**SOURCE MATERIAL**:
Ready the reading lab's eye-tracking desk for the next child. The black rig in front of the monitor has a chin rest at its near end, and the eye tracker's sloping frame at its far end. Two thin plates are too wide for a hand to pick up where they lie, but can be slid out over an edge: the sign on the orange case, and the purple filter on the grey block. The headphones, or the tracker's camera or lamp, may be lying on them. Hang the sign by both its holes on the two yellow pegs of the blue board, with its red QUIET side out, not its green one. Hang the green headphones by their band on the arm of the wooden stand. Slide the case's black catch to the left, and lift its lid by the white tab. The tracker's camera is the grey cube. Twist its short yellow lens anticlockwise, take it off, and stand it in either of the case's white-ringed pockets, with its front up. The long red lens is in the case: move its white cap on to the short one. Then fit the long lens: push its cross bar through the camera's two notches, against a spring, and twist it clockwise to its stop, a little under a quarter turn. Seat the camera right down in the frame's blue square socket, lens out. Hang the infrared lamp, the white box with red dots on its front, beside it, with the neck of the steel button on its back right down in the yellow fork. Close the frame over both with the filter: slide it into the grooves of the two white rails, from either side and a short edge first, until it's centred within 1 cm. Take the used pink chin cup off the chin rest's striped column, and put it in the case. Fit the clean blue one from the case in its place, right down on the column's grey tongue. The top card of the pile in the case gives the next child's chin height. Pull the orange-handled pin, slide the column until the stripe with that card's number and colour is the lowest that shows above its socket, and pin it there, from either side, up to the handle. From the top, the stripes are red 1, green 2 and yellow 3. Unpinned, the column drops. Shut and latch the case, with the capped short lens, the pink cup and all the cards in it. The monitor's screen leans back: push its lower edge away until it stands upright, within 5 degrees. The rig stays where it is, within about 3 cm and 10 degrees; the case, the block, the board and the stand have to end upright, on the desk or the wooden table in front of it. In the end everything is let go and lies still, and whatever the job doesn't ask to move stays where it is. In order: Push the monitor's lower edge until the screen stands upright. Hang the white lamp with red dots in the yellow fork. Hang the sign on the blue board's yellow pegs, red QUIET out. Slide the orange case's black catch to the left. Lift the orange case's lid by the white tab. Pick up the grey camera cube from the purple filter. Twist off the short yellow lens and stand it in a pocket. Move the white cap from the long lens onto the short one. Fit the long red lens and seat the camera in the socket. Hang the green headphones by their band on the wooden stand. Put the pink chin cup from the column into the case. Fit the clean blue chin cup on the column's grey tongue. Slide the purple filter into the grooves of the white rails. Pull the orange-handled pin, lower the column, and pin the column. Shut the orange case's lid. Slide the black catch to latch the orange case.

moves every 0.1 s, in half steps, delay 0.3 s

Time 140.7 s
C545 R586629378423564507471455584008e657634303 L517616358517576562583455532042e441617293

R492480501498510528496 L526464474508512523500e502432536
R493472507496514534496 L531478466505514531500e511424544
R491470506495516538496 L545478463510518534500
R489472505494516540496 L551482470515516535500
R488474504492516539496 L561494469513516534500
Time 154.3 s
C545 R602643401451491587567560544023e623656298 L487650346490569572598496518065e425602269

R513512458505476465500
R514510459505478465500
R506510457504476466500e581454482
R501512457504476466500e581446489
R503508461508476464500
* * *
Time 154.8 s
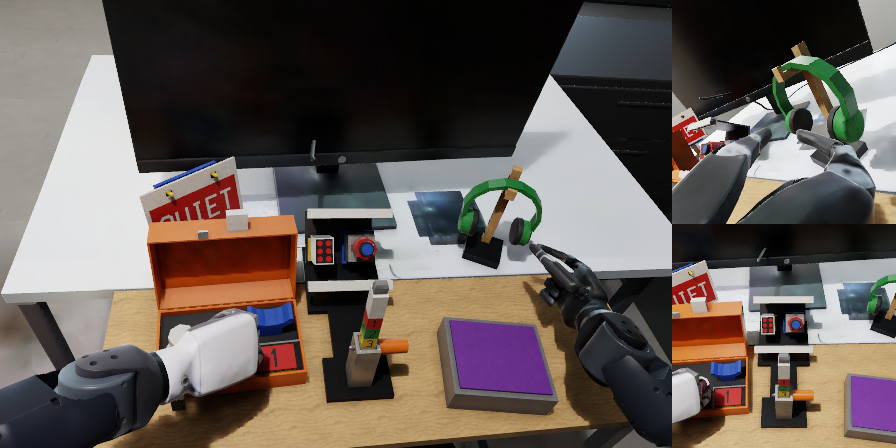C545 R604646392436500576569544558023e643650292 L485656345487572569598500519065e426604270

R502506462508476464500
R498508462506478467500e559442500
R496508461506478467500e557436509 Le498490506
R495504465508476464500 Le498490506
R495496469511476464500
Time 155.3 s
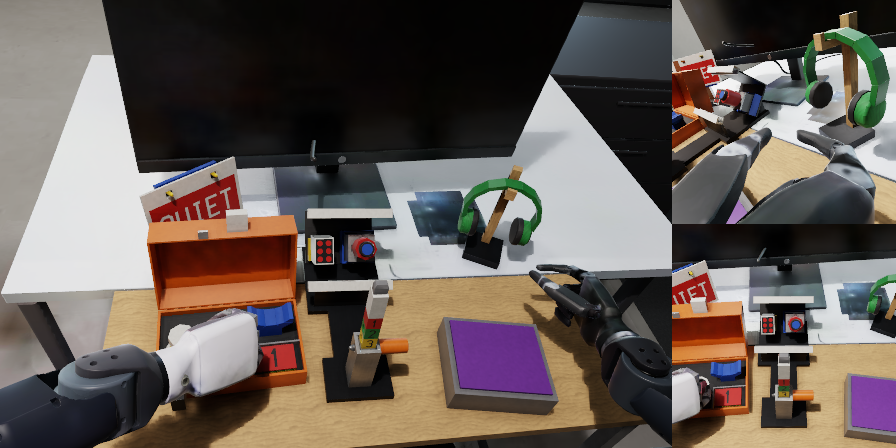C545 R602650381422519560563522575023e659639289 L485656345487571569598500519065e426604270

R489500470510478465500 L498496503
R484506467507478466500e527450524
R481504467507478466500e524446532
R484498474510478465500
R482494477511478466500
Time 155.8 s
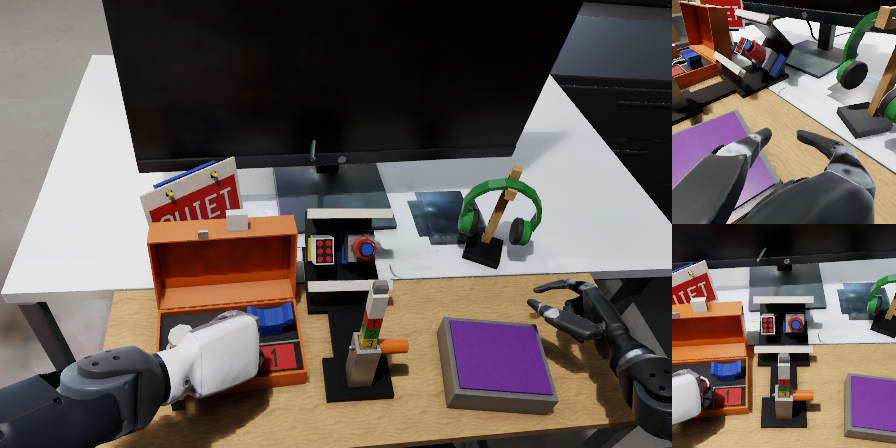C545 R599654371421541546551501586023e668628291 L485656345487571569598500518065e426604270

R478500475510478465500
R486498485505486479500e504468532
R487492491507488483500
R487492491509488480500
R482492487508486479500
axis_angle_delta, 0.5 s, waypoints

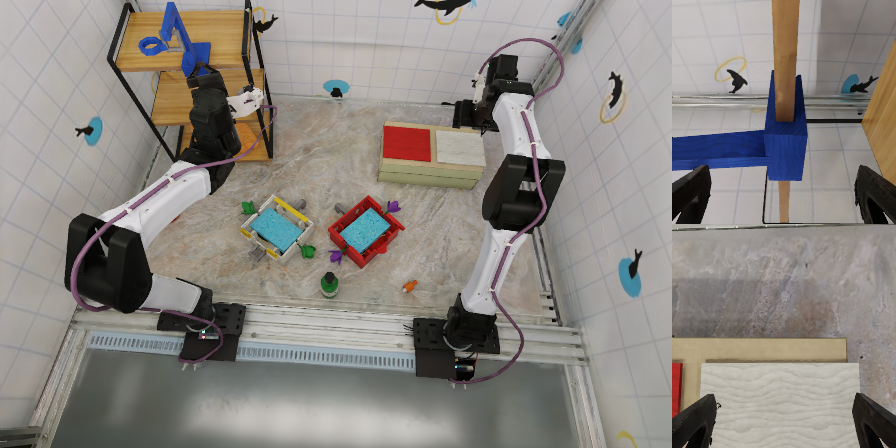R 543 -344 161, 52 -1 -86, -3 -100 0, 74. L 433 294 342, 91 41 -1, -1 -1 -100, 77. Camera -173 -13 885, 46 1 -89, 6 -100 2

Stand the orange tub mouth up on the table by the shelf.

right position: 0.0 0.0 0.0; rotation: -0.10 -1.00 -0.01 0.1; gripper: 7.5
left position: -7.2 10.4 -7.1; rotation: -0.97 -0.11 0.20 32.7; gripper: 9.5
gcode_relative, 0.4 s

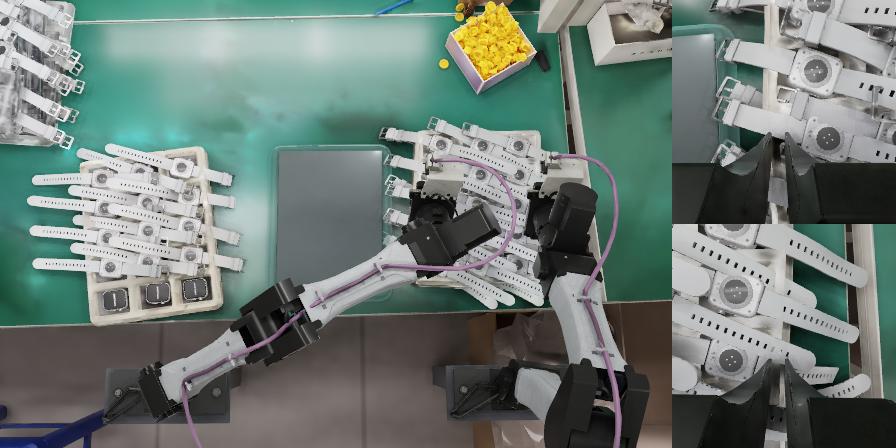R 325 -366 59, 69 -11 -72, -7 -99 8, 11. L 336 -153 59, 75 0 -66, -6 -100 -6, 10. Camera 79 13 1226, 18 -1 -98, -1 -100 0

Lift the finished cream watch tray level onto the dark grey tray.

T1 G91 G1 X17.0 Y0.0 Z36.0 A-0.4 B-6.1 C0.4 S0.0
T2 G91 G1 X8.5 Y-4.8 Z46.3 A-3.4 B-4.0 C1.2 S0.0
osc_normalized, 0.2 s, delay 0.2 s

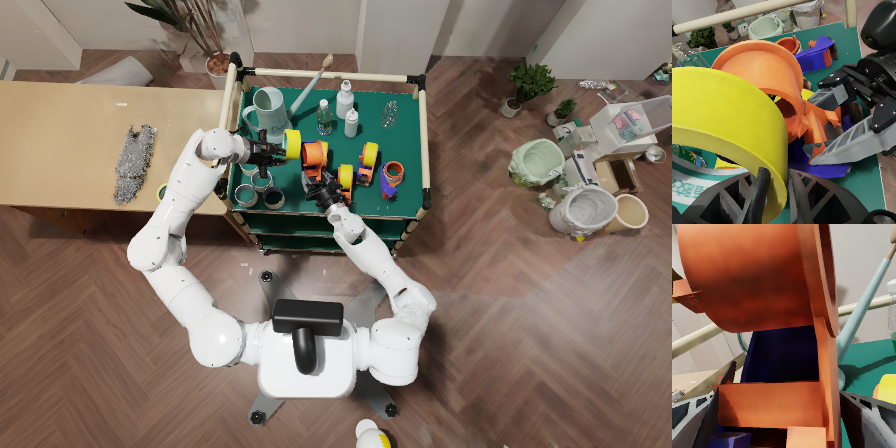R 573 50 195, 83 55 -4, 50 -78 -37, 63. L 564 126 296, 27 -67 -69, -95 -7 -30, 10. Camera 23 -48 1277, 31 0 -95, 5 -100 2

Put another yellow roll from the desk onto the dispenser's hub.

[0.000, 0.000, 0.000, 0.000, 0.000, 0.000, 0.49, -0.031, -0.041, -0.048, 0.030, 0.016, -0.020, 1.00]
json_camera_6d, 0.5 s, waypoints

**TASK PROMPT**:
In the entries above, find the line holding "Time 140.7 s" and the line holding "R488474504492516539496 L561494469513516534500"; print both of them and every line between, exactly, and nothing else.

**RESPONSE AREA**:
Time 140.7 s
C545 R586629378423564507471455584008e657634303 L517616358517576562583455532042e441617293

R492480501498510528496 L526464474508512523500e502432536
R493472507496514534496 L531478466505514531500e511424544
R491470506495516538496 L545478463510518534500
R489472505494516540496 L551482470515516535500
R488474504492516539496 L561494469513516534500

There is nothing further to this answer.